Neural Signatures Within and Between Chess Puzzle Solving and Standard Cognitive Tasks for Brain-Computer Interfaces: A Low-Cost Electroencephalography Study

Abstract

Consumer-grade electroencephalography (EEG) devices show promise for Brain-Computer Interface (BCI) applications, but their efficacy in detecting subtle cognitive states remains understudied. We developed a comprehensive study paradigm which incorporates a combination of established cognitive tasks (N-Back, Stroop, and Mental Rotation) and adds a novel ecological Chess puzzles task. We tested our paradigm with the MUSE 2, a low-cost consumer-grade EEG device.

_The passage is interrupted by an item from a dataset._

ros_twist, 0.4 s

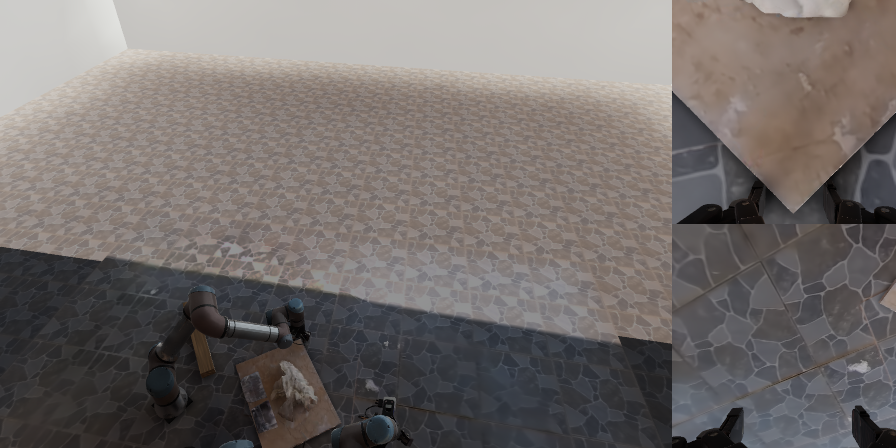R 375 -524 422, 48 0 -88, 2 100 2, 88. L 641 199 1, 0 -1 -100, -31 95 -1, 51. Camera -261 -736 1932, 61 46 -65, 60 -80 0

Using linear mixed-effects modeling we demonstrate successful distinctions of within-task workload levels and cross-task cognitive states based on the spectral power data derived from the MUSE 2 device. With machine learning we further show reliable predictive power to differentiate between workload levels in the N-Back task, and also achieve effective cross-task classification. These findings demonstrate that consumer-grade EEG devices like the MUSE 2 can be used to effectively differentiate between various levels of cognitive workload as well as among more nuanced task-based cognitive states, and that these tools can be leveraged for real-time adaptive BCI applications in practical settings.